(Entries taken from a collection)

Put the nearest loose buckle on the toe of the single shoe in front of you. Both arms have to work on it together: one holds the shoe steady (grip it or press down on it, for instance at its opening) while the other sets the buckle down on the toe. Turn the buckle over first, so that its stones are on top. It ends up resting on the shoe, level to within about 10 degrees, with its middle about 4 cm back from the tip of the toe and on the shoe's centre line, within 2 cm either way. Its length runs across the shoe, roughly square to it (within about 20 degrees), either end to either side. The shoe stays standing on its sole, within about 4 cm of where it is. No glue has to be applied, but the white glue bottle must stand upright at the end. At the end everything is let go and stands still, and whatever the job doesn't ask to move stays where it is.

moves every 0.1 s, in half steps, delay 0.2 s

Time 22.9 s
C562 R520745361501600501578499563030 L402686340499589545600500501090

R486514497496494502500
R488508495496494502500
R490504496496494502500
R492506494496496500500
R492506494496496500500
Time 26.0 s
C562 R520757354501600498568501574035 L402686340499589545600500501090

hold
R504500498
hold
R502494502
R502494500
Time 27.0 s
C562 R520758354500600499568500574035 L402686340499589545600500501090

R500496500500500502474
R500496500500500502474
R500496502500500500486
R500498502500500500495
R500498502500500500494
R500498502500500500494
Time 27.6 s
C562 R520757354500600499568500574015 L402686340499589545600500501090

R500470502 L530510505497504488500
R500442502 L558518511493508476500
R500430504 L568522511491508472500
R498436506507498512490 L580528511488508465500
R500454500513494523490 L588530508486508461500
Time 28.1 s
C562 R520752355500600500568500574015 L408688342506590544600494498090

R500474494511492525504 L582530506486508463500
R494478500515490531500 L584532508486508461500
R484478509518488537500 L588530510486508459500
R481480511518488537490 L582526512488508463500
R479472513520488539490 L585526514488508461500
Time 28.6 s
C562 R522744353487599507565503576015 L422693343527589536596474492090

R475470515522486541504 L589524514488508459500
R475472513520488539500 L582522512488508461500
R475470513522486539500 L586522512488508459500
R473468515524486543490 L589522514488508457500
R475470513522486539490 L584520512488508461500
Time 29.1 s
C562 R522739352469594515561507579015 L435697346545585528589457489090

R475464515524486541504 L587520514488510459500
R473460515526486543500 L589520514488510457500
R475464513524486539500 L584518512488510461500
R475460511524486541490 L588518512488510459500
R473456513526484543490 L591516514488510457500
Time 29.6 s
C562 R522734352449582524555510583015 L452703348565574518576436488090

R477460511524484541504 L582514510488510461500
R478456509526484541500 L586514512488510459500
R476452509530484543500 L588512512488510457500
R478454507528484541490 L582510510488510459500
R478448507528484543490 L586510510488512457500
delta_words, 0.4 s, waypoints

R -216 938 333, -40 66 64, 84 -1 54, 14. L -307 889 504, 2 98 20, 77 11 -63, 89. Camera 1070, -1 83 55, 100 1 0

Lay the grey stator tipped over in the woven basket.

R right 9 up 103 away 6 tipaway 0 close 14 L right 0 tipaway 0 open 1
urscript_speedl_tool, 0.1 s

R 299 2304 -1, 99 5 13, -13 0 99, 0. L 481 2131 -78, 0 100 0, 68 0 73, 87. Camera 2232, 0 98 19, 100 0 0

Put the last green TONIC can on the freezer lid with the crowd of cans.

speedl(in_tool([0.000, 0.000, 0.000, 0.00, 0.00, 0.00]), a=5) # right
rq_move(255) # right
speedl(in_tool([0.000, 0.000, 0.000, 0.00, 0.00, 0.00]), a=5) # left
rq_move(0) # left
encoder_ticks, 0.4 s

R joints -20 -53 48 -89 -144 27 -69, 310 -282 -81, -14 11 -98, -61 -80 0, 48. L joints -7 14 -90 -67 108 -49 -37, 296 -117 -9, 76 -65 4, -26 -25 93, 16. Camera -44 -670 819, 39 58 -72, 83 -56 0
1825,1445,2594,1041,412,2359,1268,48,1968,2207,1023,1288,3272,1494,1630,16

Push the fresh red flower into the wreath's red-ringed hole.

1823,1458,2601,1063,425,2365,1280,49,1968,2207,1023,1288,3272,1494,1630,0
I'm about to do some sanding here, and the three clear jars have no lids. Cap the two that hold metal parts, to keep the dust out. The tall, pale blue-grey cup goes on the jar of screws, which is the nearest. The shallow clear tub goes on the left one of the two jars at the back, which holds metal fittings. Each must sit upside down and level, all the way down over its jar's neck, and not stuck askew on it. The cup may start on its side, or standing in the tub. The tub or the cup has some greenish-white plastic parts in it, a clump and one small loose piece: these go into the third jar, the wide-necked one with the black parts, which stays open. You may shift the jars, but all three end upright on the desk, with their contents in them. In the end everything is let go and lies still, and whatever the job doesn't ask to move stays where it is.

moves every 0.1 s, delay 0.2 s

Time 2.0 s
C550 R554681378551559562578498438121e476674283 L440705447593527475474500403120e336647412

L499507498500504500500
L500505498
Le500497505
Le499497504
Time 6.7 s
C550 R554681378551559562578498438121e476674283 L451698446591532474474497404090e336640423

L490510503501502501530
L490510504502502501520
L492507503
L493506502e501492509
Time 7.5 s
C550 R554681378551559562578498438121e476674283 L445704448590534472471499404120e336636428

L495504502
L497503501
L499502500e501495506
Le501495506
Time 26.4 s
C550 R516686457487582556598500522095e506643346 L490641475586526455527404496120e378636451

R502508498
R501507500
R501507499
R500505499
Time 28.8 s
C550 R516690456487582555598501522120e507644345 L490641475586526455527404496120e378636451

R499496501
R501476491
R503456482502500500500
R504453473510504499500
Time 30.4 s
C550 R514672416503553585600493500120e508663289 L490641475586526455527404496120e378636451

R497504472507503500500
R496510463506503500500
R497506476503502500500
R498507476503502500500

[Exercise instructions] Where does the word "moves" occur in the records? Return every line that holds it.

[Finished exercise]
moves every 0.1 s, in half steps, delay 0.2 s
moves every 0.1 s, delay 0.2 s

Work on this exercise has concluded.